Question

Use a triple integral to find the volume of the given solid:

The solid enclosed by the cylinder x^2 + y^2 = 9 and the planes y + z = 5 and z=1.
Please explain step by step.

Answer 1

T_T. Calc 3. brutal man. use circular coordinates i think? turn x^2+y^2 = 9 into r^2 = 9.
r will be from 0 to 3. Thats one bound. z = 5-y. another bound is z goes from 1 to (5-y). thats a start, Im having a hard time remembering the variables you use for this type.

Answer 2

the last variable u use is theta i belive. from 0 to 2pi. turn y into rsin(theta).
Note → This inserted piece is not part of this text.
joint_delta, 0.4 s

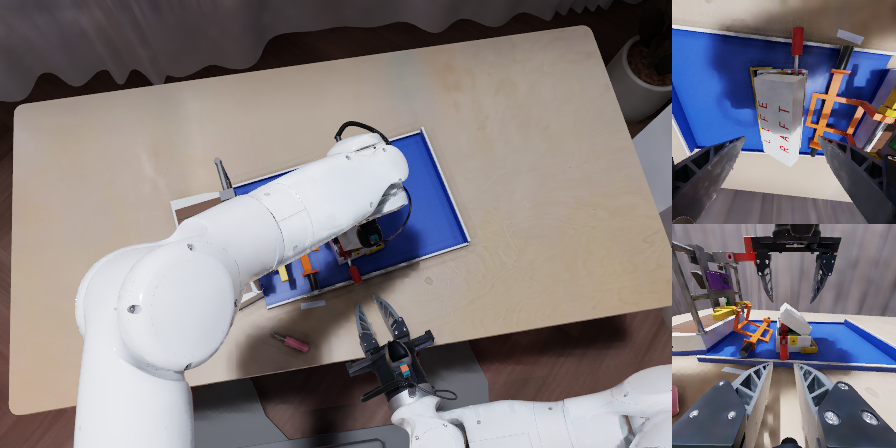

The three will be 0->3, 0->2pi, 1->(5-y) S(r*dz*d(theta)*dr). Something similiar. This will not work out...at least I dont think it will. sorry

Answer 3

first sketch to have a better view on the problem so we'll have:


as we can see the upper and lower limits for our integral will be
\[-3\le x \le3\]
\[-\sqrt{9-x^2} \le y \le \sqrt{9-x^2}\]
\[1 \le z \le 5-y\]
so our triple integral will become:
\[\int\limits_{-3}^{3}\int\limits_{-\sqrt{9-x^2}}^{\sqrt{9-x^2}}\int\limits_{1}^{5-y}dV\]